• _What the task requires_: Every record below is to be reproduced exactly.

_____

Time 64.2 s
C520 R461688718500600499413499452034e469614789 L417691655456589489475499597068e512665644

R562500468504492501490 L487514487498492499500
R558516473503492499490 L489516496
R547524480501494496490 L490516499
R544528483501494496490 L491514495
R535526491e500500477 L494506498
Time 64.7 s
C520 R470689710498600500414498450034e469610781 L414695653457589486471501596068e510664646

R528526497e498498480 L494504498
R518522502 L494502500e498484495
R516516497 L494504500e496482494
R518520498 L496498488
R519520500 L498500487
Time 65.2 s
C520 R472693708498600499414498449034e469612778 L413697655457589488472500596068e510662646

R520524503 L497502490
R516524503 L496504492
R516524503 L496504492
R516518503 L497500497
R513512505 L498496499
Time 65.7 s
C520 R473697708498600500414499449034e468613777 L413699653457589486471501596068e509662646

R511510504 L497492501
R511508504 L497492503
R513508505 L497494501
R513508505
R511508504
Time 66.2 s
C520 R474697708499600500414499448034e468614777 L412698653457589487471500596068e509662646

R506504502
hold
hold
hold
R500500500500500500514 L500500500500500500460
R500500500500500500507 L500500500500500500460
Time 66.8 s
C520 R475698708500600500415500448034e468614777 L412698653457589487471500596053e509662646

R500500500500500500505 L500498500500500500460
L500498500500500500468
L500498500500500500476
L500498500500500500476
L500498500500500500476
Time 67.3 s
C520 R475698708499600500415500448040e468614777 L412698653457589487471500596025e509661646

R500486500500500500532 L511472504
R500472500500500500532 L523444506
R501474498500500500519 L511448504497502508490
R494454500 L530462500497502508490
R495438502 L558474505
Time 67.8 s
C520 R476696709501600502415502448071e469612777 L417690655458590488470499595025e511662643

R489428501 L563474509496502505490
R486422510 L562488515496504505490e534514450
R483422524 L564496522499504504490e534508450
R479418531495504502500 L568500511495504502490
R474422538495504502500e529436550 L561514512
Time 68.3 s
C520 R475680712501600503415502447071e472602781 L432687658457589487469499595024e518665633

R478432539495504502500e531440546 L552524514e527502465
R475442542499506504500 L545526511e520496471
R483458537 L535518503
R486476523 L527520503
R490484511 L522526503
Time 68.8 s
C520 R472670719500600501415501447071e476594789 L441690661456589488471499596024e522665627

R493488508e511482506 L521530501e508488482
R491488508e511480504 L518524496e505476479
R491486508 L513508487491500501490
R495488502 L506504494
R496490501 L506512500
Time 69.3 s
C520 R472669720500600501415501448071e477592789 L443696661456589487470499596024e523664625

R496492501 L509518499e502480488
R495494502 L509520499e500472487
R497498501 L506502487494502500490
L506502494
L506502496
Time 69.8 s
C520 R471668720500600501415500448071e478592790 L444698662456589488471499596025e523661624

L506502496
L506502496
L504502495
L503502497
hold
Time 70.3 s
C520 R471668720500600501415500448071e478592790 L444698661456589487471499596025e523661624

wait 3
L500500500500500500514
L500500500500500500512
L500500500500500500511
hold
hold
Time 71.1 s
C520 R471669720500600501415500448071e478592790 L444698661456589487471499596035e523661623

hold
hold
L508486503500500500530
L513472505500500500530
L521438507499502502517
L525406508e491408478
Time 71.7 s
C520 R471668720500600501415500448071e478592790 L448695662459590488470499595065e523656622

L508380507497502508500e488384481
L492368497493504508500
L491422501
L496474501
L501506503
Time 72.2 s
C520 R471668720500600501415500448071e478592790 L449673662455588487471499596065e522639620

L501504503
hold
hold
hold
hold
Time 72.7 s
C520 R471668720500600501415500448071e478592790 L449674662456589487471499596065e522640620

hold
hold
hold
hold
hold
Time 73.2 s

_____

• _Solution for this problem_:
Time 64.2 s
C520 R461688718500600499413499452034e469614789 L417691655456589489475499597068e512665644

R562500468504492501490 L487514487498492499500
R558516473503492499490 L489516496
R547524480501494496490 L490516499
R544528483501494496490 L491514495
R535526491e500500477 L494506498
Time 64.7 s
C520 R470689710498600500414498450034e469610781 L414695653457589486471501596068e510664646

R528526497e498498480 L494504498
R518522502 L494502500e498484495
R516516497 L494504500e496482494
R518520498 L496498488
R519520500 L498500487
Time 65.2 s
C520 R472693708498600499414498449034e469612778 L413697655457589488472500596068e510662646

R520524503 L497502490
R516524503 L496504492
R516524503 L496504492
R516518503 L497500497
R513512505 L498496499
Time 65.7 s
C520 R473697708498600500414499449034e468613777 L413699653457589486471501596068e509662646

R511510504 L497492501
R511508504 L497492503
R513508505 L497494501
R513508505
R511508504
Time 66.2 s
C520 R474697708499600500414499448034e468614777 L412698653457589487471500596068e509662646

R506504502
hold
hold
hold
R500500500500500500514 L500500500500500500460
R500500500500500500507 L500500500500500500460
Time 66.8 s
C520 R475698708500600500415500448034e468614777 L412698653457589487471500596053e509662646

R500500500500500500505 L500498500500500500460
L500498500500500500468
L500498500500500500476
L500498500500500500476
L500498500500500500476
Time 67.3 s
C520 R475698708499600500415500448040e468614777 L412698653457589487471500596025e509661646

R500486500500500500532 L511472504
R500472500500500500532 L523444506
R501474498500500500519 L511448504497502508490
R494454500 L530462500497502508490
R495438502 L558474505
Time 67.8 s
C520 R476696709501600502415502448071e469612777 L417690655458590488470499595025e511662643

R489428501 L563474509496502505490
R486422510 L562488515496504505490e534514450
R483422524 L564496522499504504490e534508450
R479418531495504502500 L568500511495504502490
R474422538495504502500e529436550 L561514512
Time 68.3 s
C520 R475680712501600503415502447071e472602781 L432687658457589487469499595024e518665633

R478432539495504502500e531440546 L552524514e527502465
R475442542499506504500 L545526511e520496471
R483458537 L535518503
R486476523 L527520503
R490484511 L522526503
Time 68.8 s
C520 R472670719500600501415501447071e476594789 L441690661456589488471499596024e522665627

R493488508e511482506 L521530501e508488482
R491488508e511480504 L518524496e505476479
R491486508 L513508487491500501490
R495488502 L506504494
R496490501 L506512500
Time 69.3 s
C520 R472669720500600501415501448071e477592789 L443696661456589487470499596024e523664625

R496492501 L509518499e502480488
R495494502 L509520499e500472487
R497498501 L506502487494502500490
L506502494
L506502496
Time 69.8 s
C520 R471668720500600501415500448071e478592790 L444698662456589488471499596025e523661624

L506502496
L506502496
L504502495
L503502497
hold
Time 70.3 s
C520 R471668720500600501415500448071e478592790 L444698661456589487471499596025e523661624

wait 3
L500500500500500500514
L500500500500500500512
L500500500500500500511
hold
hold
Time 71.1 s
C520 R471669720500600501415500448071e478592790 L444698661456589487471499596035e523661623

hold
hold
L508486503500500500530
L513472505500500500530
L521438507499502502517
L525406508e491408478
Time 71.7 s
C520 R471668720500600501415500448071e478592790 L448695662459590488470499595065e523656622

L508380507497502508500e488384481
L492368497493504508500
L491422501
L496474501
L501506503
Time 72.2 s
C520 R471668720500600501415500448071e478592790 L449673662455588487471499596065e522639620

L501504503
hold
hold
hold
hold
Time 72.7 s
C520 R471668720500600501415500448071e478592790 L449674662456589487471499596065e522640620

hold
hold
hold
hold
hold
Time 73.2 s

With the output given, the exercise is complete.